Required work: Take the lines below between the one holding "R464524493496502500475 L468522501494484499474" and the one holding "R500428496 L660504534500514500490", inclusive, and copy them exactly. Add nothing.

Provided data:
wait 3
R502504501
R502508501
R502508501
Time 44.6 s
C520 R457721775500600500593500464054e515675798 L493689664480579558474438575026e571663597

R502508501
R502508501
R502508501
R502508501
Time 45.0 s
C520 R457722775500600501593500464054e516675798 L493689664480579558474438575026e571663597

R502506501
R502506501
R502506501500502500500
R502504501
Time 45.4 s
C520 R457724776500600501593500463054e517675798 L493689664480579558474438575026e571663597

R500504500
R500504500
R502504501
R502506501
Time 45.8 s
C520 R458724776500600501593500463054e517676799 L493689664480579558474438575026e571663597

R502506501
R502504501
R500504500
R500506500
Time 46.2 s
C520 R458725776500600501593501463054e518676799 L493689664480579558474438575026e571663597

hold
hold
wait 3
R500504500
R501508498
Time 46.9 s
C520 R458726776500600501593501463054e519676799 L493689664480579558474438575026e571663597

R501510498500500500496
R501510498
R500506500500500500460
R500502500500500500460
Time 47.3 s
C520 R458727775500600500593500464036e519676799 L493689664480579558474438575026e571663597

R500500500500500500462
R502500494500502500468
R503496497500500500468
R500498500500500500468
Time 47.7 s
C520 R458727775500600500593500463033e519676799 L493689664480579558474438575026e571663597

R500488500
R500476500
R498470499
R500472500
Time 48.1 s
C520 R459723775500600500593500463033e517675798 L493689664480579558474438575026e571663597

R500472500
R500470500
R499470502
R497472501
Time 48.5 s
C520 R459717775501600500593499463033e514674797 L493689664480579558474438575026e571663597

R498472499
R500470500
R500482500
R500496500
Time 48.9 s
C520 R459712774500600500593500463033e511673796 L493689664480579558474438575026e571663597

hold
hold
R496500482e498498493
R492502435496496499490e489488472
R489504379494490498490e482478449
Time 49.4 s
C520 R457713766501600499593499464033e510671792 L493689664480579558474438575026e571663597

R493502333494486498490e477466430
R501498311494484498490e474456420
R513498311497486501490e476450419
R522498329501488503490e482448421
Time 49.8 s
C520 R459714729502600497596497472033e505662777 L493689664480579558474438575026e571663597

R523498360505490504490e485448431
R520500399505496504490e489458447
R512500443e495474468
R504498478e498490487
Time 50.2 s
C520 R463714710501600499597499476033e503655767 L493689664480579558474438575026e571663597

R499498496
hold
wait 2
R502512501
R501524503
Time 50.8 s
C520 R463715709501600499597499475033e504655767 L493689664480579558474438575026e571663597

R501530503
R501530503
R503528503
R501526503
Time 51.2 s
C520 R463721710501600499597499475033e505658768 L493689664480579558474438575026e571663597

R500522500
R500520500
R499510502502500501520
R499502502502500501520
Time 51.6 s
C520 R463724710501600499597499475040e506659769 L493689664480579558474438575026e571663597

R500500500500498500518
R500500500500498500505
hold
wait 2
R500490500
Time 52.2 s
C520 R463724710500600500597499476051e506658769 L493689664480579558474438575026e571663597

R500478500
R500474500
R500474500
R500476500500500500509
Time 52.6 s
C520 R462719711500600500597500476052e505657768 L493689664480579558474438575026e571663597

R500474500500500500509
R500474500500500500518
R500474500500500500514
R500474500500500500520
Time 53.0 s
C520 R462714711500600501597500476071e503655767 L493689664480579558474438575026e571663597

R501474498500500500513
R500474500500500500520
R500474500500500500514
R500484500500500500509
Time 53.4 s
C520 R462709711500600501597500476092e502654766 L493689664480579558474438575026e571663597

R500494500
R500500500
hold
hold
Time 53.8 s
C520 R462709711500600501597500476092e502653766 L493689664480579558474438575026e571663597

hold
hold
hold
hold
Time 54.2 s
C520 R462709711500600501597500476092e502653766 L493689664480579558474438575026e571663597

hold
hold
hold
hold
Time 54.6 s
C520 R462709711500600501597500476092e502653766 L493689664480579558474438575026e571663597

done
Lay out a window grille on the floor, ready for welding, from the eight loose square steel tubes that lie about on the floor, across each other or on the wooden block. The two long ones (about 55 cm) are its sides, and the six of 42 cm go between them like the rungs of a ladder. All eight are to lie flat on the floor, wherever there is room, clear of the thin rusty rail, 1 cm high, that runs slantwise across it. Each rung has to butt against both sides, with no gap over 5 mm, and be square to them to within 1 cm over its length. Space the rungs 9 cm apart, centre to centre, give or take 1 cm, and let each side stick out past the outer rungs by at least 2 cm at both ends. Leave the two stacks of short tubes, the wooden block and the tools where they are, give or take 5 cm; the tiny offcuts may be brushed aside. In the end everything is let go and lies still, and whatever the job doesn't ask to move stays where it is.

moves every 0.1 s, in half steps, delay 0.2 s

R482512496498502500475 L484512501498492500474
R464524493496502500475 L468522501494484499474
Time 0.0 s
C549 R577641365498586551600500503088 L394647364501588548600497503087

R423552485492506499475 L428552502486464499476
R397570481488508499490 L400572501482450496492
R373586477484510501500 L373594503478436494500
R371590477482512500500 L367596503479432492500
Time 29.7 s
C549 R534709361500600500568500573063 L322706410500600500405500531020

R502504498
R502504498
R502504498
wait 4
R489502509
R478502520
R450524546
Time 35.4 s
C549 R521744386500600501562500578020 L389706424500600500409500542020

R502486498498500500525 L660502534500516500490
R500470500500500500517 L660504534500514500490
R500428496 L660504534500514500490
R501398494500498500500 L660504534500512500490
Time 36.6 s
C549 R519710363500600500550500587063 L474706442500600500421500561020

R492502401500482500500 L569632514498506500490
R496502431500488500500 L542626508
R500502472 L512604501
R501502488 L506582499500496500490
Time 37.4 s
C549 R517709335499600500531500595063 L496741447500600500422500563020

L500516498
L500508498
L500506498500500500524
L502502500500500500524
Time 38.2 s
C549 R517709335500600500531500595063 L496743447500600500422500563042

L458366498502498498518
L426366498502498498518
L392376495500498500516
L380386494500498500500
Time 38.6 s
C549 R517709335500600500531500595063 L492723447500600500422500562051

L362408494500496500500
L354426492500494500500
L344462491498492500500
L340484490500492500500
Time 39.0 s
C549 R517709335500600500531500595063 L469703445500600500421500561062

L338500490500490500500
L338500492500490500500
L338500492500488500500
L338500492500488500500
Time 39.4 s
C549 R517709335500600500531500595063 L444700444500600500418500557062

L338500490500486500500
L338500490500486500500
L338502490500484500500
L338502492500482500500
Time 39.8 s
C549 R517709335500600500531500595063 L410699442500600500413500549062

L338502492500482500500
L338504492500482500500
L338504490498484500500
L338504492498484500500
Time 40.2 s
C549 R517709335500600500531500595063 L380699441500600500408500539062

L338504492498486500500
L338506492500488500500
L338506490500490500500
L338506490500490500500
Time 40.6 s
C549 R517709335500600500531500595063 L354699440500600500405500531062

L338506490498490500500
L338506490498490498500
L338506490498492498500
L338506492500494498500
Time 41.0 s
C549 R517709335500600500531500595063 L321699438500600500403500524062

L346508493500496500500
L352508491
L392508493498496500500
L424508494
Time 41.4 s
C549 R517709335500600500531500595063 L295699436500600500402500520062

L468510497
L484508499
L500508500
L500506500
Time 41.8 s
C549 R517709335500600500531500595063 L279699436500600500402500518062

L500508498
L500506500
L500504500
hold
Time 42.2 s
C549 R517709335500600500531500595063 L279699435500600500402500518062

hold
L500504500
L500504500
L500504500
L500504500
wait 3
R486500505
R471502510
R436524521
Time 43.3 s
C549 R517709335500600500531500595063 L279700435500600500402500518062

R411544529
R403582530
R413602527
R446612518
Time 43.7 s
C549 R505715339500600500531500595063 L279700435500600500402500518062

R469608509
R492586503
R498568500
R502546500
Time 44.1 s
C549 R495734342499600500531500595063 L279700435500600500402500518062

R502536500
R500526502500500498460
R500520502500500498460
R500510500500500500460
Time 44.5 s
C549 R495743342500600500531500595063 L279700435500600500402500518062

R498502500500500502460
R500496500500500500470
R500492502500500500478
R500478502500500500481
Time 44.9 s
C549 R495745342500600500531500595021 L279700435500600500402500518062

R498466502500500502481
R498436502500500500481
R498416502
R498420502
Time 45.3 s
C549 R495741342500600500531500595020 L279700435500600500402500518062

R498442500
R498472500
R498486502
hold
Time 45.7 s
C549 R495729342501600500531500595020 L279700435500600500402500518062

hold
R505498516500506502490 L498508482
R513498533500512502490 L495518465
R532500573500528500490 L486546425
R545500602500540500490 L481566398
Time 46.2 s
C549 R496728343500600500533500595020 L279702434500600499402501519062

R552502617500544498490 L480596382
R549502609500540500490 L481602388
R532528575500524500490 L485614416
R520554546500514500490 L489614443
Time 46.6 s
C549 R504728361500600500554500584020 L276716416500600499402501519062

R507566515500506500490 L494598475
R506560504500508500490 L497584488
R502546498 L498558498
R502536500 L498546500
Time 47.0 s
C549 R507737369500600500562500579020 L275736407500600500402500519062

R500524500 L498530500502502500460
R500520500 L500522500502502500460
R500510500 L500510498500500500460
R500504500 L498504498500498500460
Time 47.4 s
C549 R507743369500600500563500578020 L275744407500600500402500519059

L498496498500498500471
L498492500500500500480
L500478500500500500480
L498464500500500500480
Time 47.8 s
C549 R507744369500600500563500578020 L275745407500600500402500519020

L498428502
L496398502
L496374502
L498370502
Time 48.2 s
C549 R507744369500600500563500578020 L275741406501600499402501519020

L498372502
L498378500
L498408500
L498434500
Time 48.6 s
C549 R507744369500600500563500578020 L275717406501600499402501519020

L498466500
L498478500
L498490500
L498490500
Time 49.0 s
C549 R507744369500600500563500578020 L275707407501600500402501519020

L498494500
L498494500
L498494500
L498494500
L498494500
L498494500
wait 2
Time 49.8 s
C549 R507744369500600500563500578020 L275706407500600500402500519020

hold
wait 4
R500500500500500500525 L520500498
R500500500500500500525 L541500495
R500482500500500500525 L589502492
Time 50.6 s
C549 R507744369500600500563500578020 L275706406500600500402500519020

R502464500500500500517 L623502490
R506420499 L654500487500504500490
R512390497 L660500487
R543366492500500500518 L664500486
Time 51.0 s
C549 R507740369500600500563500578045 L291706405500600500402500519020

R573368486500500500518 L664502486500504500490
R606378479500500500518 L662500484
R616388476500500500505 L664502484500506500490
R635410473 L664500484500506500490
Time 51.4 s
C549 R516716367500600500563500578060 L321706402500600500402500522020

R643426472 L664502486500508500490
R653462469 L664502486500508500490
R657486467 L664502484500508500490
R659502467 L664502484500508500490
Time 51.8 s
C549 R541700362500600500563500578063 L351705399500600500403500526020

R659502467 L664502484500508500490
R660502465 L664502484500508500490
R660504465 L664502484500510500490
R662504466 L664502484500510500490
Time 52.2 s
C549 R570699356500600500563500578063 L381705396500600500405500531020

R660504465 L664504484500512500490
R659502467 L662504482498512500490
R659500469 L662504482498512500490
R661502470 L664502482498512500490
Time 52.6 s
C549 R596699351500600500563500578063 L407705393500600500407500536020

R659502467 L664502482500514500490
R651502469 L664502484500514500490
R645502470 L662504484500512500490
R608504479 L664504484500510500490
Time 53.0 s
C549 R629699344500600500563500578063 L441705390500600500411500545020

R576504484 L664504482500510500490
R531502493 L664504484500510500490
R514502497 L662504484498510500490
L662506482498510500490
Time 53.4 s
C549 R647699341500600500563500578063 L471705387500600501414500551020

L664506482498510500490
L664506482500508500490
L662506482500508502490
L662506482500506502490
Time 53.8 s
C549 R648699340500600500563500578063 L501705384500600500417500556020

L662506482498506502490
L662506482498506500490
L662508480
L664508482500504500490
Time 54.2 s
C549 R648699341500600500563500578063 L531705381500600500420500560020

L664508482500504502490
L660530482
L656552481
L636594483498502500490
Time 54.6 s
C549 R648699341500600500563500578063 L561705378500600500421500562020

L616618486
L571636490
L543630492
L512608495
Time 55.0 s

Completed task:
R464524493496502500475 L468522501494484499474
Time 0.0 s
C549 R577641365498586551600500503088 L394647364501588548600497503087

R423552485492506499475 L428552502486464499476
R397570481488508499490 L400572501482450496492
R373586477484510501500 L373594503478436494500
R371590477482512500500 L367596503479432492500
Time 29.7 s
C549 R534709361500600500568500573063 L322706410500600500405500531020

R502504498
R502504498
R502504498
wait 4
R489502509
R478502520
R450524546
Time 35.4 s
C549 R521744386500600501562500578020 L389706424500600500409500542020

R502486498498500500525 L660502534500516500490
R500470500500500500517 L660504534500514500490
R500428496 L660504534500514500490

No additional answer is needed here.